De volgende dag zat Alain net mopperend in zichzelf naar het leeslampje te staren, waarvan de batterij het in de loop van de nacht had opgegeven. Hij had geen idee waar hij een nieuwe batterij vandaan moest halen, maar zonder dat lampje kon hij ’s avonds niet lezen. Hij ging staan op het dek, keek opnieuw uit over het water dat baadde in het zonlicht. De geur was nu anders, het rook klam, omdat het hout van zijn boot de regen had opgezogen die uren lang met bakken was gevallen. Hij klauterde met moeite de wal op, om te gaan kijken of hij in Enkhuizen ergens een batterij vandaan kon halen en net toen hij zich herinnerde dat het zondag was en zijn tocht dus tevergeefs zou zijn, zag hij een stuk karton op de kade liggen. Met grote letters stond daarop geschreven: “Alan, ik ben in de kroeg, kom even een kop koffie halen, Karel.”
“The pox on you,” dacht Alan. “I got a stalker.”

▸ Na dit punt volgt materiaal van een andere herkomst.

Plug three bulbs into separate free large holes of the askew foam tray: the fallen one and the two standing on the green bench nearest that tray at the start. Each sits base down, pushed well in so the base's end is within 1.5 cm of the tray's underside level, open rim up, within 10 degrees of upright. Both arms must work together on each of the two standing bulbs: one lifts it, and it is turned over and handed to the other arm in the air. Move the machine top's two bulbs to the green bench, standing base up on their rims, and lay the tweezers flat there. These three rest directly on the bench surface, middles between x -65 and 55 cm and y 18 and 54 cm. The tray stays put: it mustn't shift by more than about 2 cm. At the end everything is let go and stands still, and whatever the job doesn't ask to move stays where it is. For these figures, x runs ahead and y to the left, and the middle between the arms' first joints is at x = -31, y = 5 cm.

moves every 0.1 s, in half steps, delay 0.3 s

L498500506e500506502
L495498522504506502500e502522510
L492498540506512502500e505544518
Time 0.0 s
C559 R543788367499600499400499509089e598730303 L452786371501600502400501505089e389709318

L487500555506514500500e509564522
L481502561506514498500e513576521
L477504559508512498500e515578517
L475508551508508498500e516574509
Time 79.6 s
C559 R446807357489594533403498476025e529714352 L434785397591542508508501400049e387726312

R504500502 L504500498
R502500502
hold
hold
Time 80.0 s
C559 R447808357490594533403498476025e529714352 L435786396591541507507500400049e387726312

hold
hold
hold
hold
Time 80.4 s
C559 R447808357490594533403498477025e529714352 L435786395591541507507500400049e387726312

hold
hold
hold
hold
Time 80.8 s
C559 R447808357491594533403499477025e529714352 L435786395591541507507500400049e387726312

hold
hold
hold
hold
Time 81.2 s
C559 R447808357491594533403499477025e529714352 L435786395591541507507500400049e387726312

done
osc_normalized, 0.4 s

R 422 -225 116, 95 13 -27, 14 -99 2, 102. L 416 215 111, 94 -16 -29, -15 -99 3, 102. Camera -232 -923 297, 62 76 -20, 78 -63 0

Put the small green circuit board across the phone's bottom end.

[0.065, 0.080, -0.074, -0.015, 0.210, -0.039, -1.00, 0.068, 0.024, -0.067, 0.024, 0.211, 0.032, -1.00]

“Hi Alan,” klonk het meteen. Karel kwam rustig aanlopen alsof hij vlakbij had staan wachten. Hij wees met een dikke vinger naar het karton. “Heb je het gelezen? Zin om even mee te komen?”
“Is that the pub with the irish?”
“Yes,” zei Karel.
“well, okay then.”” Hij stapte de boot op, pakte zijn jas met enige moeite uit het vooronder en klom hijgend de kade weer op. De Irish Pub bleek niet ver weg te zijn, zodat ze al snel aan een tafeltje zaten in de vroege morgenzon, beide met een grote dampende mok koffie voor zich.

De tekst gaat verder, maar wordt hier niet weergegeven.